Whitaker, Simon, Lowe, Furgus and Wearden, John (2008) When to respond? And how much? Temporal control and response output on mixed-fixed-interval schedules with unequally probable components. Behavioural Processes, 77 (1). pp. 33-42. ISSN 0376-6357
Abstract

Rats were trained on mixed-fixed-interval (FI) schedules, with component FIs of 30 and 60 s. The probability of reinforcement according to FI
30 s varied between conditions, across values of 0.1, 0.3, 0.5, 0.7 and 0.9. When response rate in the 60 s intervals was measured, separate response peaks, one close to 30 s, the other at 60 s, could be identified when the probability of reinforcement at 30 s was 0.3 or greater.

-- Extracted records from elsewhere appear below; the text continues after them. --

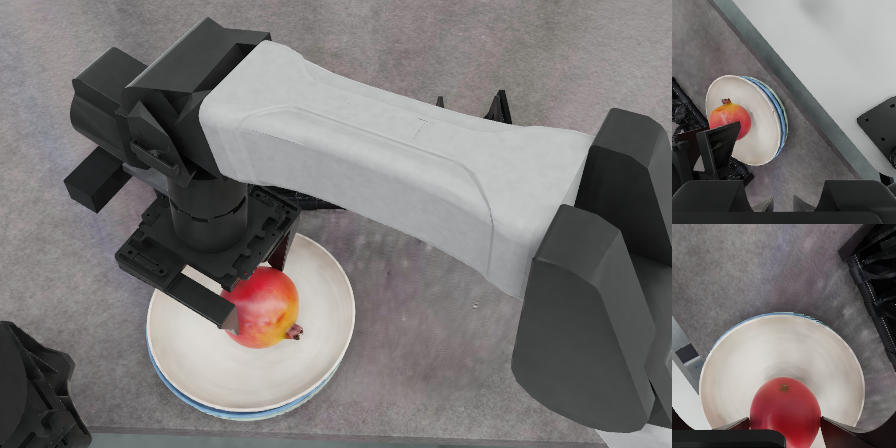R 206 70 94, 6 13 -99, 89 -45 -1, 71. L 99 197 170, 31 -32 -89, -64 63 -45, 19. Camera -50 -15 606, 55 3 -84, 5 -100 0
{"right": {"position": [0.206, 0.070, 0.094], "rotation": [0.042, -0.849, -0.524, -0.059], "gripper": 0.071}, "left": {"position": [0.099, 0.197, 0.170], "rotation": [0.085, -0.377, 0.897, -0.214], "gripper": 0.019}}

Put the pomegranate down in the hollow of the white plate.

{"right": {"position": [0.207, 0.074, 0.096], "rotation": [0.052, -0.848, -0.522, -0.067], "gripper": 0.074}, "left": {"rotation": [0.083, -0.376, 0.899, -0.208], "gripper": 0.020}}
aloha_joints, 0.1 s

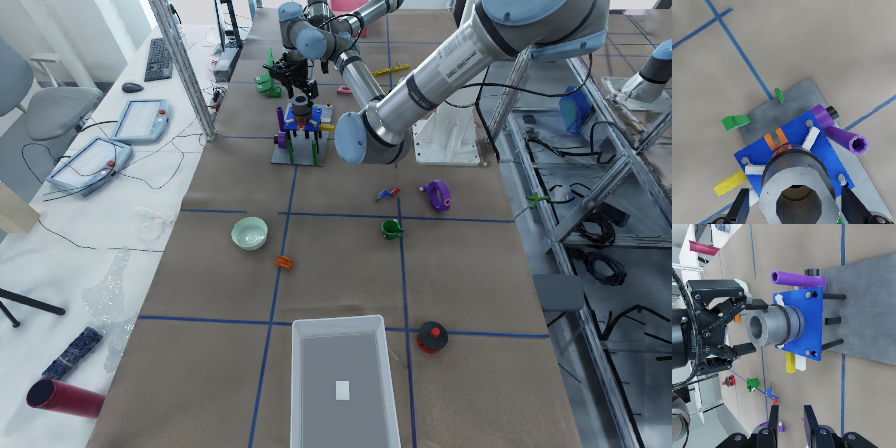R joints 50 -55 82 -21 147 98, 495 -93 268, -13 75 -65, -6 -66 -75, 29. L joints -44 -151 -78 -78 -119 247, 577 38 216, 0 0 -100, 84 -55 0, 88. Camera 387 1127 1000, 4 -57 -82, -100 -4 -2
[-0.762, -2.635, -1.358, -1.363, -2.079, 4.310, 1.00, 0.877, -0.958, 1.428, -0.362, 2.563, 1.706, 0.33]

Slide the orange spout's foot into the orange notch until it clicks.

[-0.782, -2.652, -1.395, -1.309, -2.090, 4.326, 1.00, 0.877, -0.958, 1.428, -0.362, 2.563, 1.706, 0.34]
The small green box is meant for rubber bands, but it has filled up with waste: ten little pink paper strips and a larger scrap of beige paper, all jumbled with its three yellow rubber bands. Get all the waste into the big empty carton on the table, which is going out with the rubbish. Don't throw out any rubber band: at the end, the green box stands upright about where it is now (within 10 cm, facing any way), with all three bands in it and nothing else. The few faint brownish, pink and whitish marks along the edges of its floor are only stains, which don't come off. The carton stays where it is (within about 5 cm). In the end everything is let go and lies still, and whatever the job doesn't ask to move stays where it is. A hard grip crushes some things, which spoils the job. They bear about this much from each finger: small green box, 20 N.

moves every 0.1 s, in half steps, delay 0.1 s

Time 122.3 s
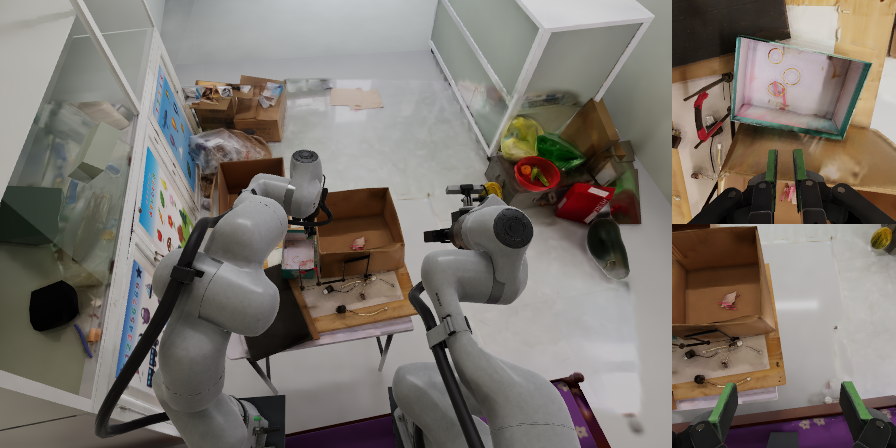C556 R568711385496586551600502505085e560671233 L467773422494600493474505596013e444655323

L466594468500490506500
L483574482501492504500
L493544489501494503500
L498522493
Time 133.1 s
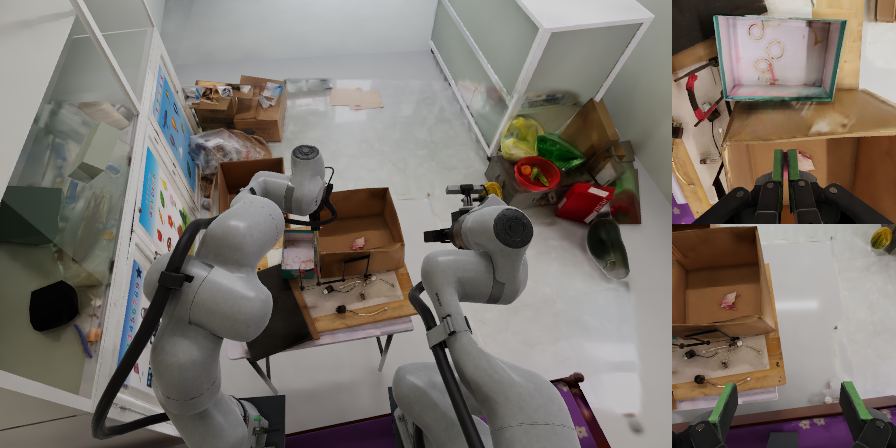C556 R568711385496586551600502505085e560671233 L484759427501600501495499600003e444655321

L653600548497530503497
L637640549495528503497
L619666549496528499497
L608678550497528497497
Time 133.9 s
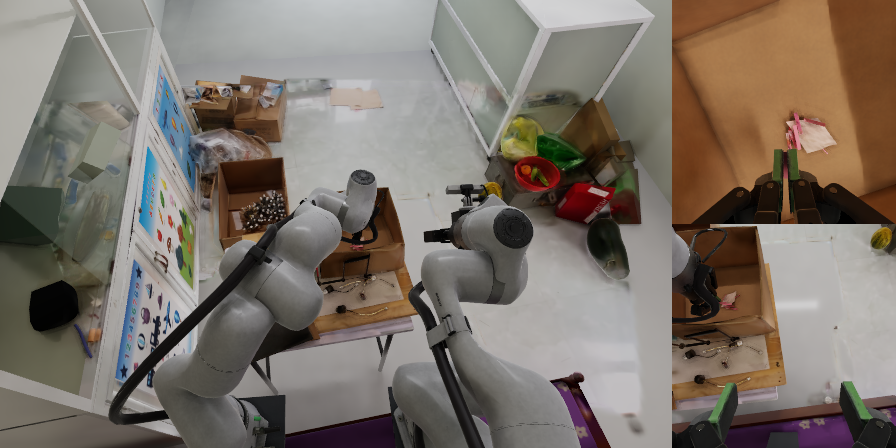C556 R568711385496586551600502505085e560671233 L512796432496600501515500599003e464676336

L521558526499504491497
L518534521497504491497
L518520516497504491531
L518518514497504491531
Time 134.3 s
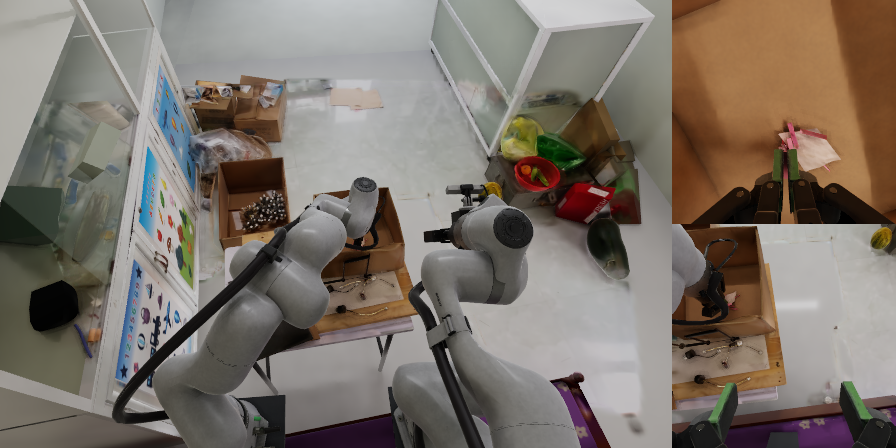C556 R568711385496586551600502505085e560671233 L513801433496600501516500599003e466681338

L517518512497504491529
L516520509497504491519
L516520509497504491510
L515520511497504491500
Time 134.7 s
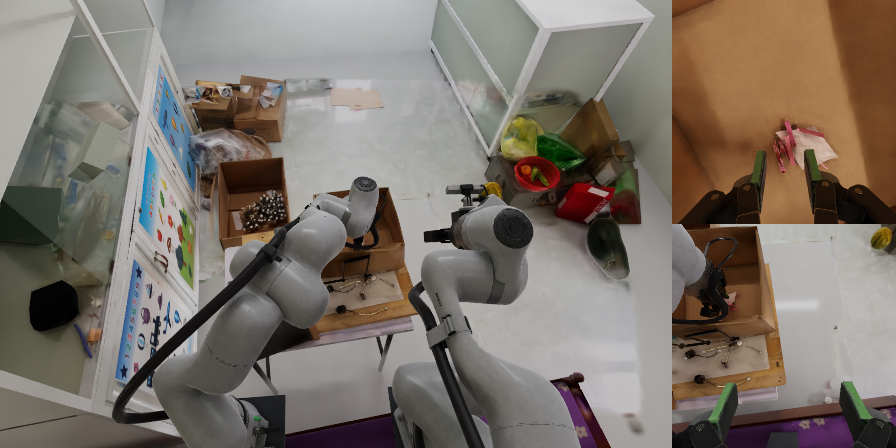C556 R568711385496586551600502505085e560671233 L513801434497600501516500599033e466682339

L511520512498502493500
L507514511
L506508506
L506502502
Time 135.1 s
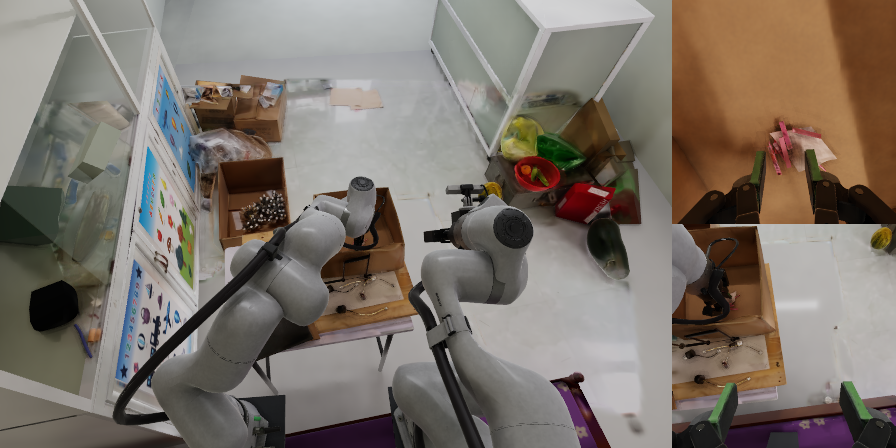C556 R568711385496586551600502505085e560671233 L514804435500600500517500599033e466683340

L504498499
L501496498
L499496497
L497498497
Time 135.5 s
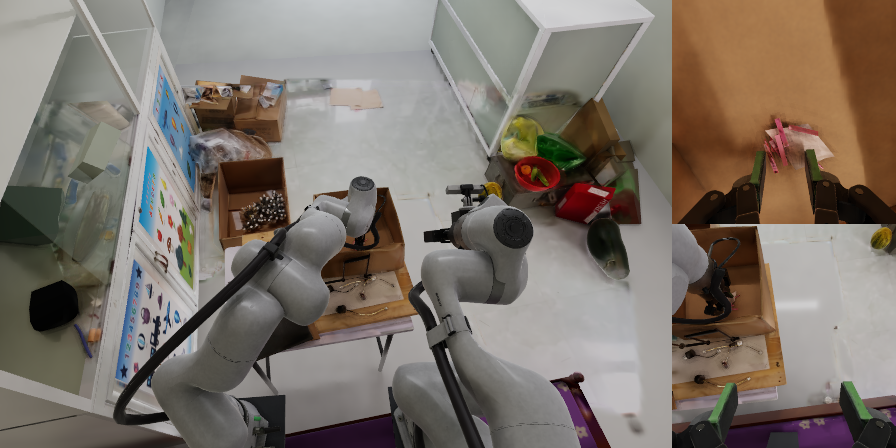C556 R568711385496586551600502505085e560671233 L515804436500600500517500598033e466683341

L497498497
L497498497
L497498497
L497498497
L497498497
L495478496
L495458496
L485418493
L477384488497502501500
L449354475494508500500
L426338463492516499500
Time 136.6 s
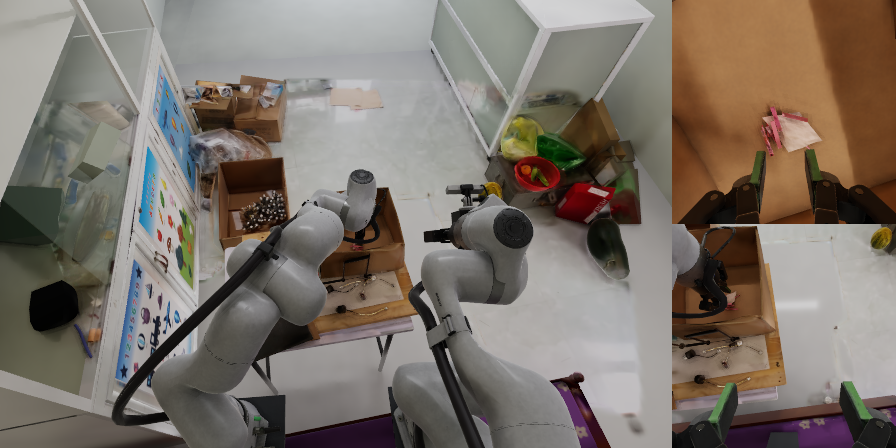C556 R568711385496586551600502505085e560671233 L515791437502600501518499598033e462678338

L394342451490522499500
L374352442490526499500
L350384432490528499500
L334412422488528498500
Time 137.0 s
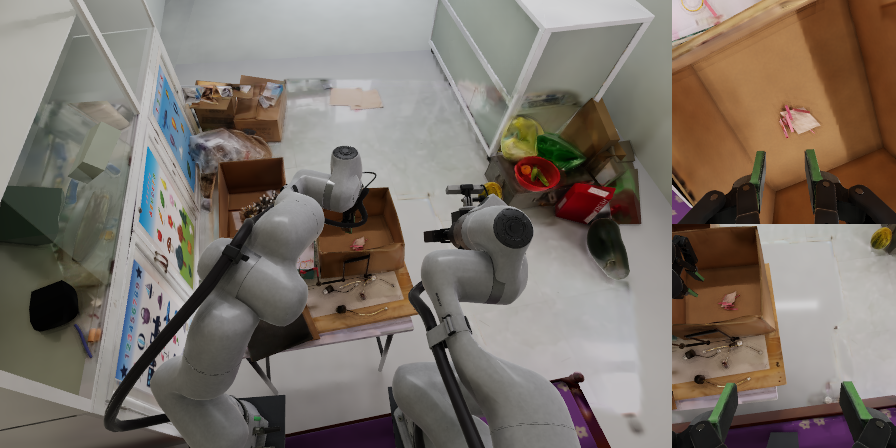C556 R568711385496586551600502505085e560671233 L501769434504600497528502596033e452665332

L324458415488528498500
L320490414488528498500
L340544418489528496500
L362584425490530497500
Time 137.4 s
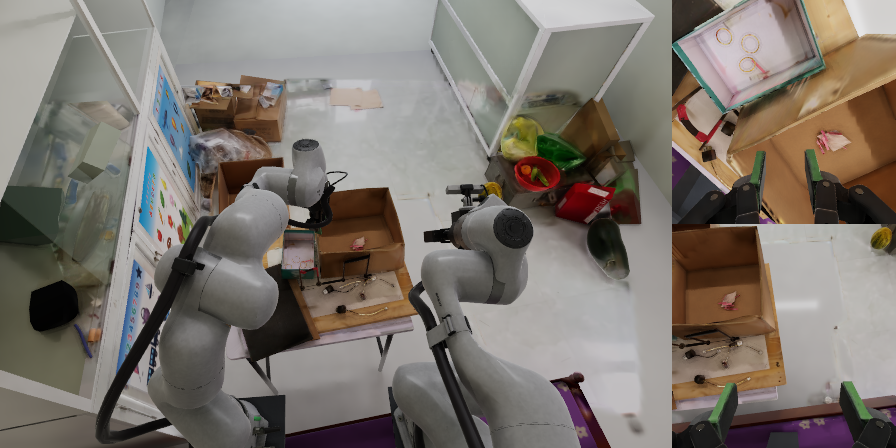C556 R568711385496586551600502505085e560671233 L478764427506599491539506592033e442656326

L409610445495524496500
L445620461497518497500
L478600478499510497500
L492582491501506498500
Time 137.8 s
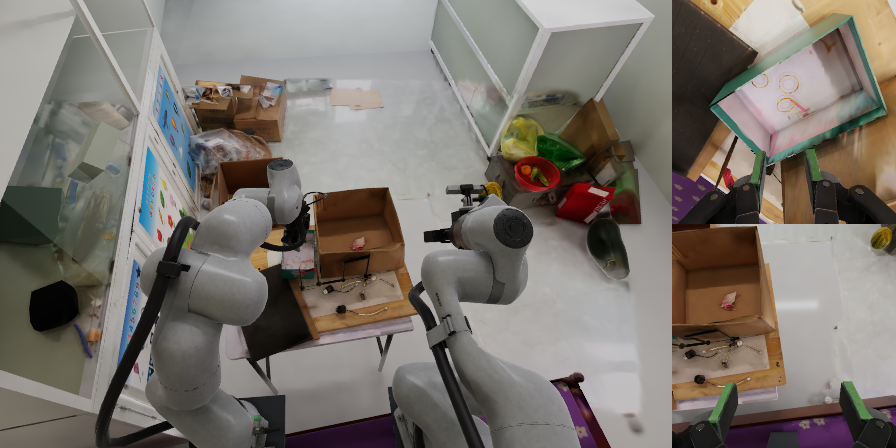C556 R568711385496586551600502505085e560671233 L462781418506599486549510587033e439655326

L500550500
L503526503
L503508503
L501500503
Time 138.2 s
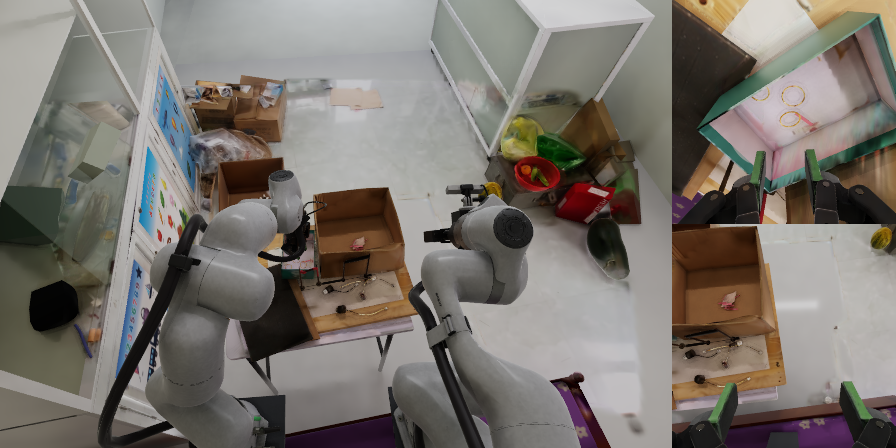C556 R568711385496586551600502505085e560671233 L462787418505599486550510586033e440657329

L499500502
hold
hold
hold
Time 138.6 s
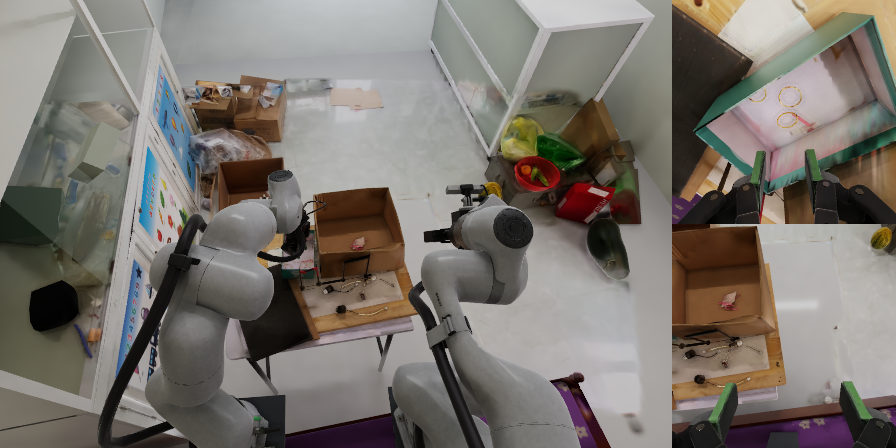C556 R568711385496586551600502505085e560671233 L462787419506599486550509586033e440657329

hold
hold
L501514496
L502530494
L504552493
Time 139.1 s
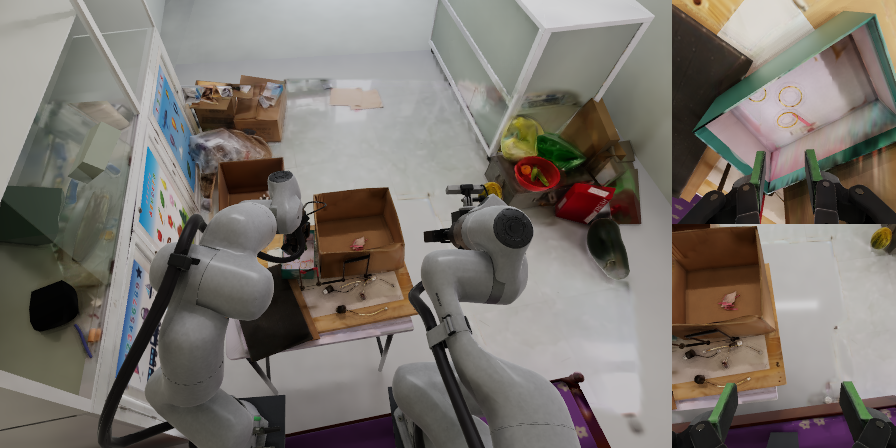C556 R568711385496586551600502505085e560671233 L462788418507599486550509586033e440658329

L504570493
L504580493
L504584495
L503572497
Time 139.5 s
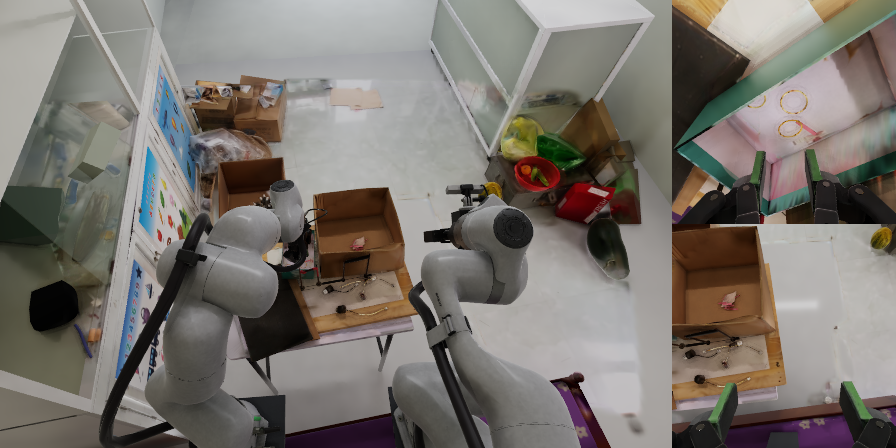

Nonlinear regression found that the location of the earlier peak was always close to 30 s, that the coefficient of variation of the response functions at 30 and 60 s were unaffected by reinforcement probability, but that the 30 s component appeared to be timed slightly more precisely than the 60 s one. Response rate
at around 30 s increased with increasing probability of reinforcement according to FI 30 s, but responding at 60 s was unaffected by reinforcement probability. The data are discussed with respect to a number of contemporary models of animal timing (scalar expectancy theory, the Behavioural
Theory of Timing and the Learning to Time model), and a recent account of response output on FI-like schedules.